Restoring Accuracy in a $1B Financial System

Developed and deployed an automated financial error detection and correction system, ensuring data integrity, regulatory compliance, and leadership confidence in a $1 billion contract management system.

Challenge

Opening the system for direct subcontractor data entry led to a rapid decline in accuracy, reducing forecasting precision from 99% to 60%, impacting budgeting, payments, and regulatory compliance.

Solution

Built an automated anomaly detection and correction system using machine learning (Scikit-learn) and SQL-based statistical anomaly detection, ensuring forecasting accuracy, audit compliance, and seamless integration with the PHP-based financial management system.

Impact

Increased forecasting accuracy from 60% to 99%, prevented errors that could misallocate millions, reduced financial close times, and ensured compliance with FAR, CAS, SOX, PPA, and DCAA audit requirements.

Scikit-learn SQL Server Python PHP ETL

Project Overview

This system tracked $1 billion in financial transactions on a rolling four-year cycle, ensuring accurate budgeting, risk assessment, and cash flow forecasting. A shift from monthly to weekly and daily subcontractor data entry introduced errors and misclassifications, reducing forecasting accuracy from 99% to 60%.

I led the development of an automated anomaly detection and correction system using machine learning and rule-based validation to detect inconsistencies, alert subcontractors, and provide correction workflows. This restored forecasting accuracy to 99%, prevented multi-million-dollar misallocations, and ensured compliance with FAR, CAS, SOX, PPA, and DCAA audit requirements.

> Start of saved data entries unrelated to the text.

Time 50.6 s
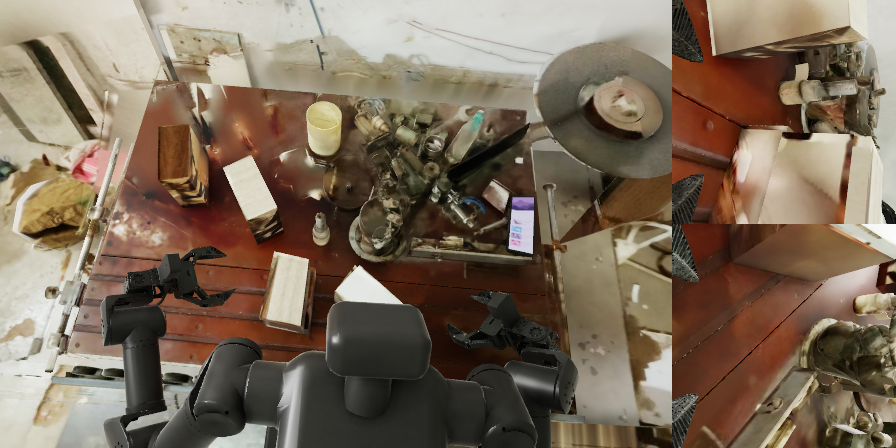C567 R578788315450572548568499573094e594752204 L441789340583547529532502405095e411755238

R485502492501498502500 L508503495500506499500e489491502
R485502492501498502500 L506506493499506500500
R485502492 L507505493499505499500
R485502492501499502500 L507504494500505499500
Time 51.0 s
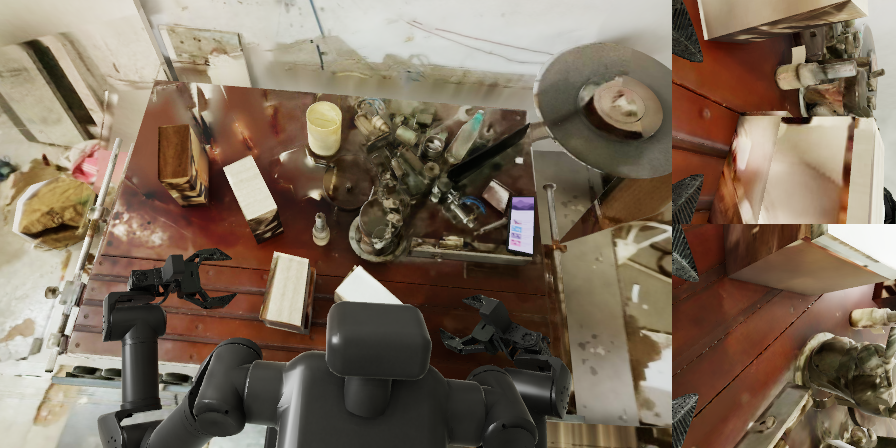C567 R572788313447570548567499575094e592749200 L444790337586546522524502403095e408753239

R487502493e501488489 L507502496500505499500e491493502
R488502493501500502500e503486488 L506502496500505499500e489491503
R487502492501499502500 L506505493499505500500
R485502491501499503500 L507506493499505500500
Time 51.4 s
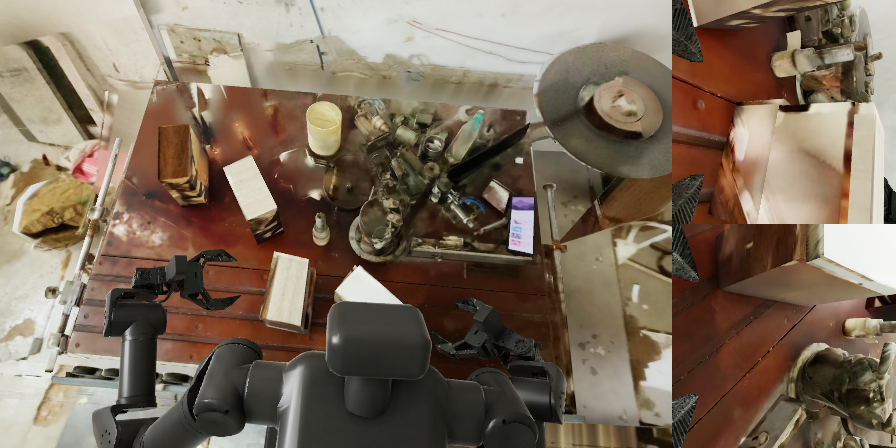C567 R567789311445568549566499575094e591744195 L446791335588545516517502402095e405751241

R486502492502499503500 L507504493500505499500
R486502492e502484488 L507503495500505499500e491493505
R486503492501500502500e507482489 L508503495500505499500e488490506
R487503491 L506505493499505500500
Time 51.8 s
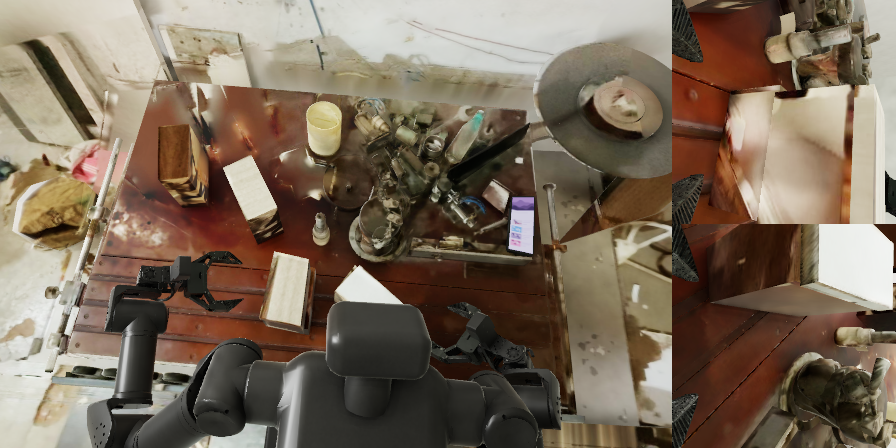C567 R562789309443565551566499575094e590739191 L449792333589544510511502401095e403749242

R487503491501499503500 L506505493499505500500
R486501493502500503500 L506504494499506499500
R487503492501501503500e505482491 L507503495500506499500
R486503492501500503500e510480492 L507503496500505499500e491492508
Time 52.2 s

Due to its success, the system was integrated into additional financial reporting tools, scaling seamlessly and requiring no further optimizations.

Key Achievements

  • Increased forecasting accuracy from 60% to 99%, ensuring financial decisions were based on accurate, real-time data.
  • Prevented potential multi-million-dollar misallocations by detecting and correcting financial errors before they distorted reporting.
  • Reduced financial close times, improving efficiency in budgeting, contract administration, and payment processing.
  • Ensured compliance with FAR, CAS, SOX, PPA, and DCAA audit requirements, supporting faster and more accurate financial audits.
  • Sustained financial accuracy for $1 billion in transactions over rolling four-year contract cycles.
  • Developed an anomaly detection system, providing real-time validation and correction of financial entries.
  • Integrated seamlessly into additional financial reporting tools, ensuring data integrity across multiple systems without further rework.

Technical Execution

  • Designed an anomaly detection system combining machine learning (Scikit-learn) and SQL-based validation, ensuring accuracy while maintaining finance team trust.
  • Implemented real-time error alerts for subcontractors, detecting financial discrepancies based on historical patterns and statistical thresholds.
  • Developed a correction queue with suggested fixes, allowing finance teams to review and validate flagged anomalies.
  • Integrated real-time dashboards to track financial accuracy, error trends, and compliance risks, enabling leadership to make data-driven decisions.
  • Established automated reconciliation workflows, eliminating manual error resolution and accelerating financial close processes.
  • Provided full audit trails for all corrections, ensuring transparency and regulatory compliance.

Leadership & Strategy

  • Partnered with CFOs, finance leadership, and contract managers to align the system with budgeting and risk assessment needs.
  • Worked closely with subcontractors and data entry teams, ensuring smooth adoption of real-time correction workflows.
  • Standardized financial accuracy metrics, maintaining forecasting integrity across multiple reporting systems.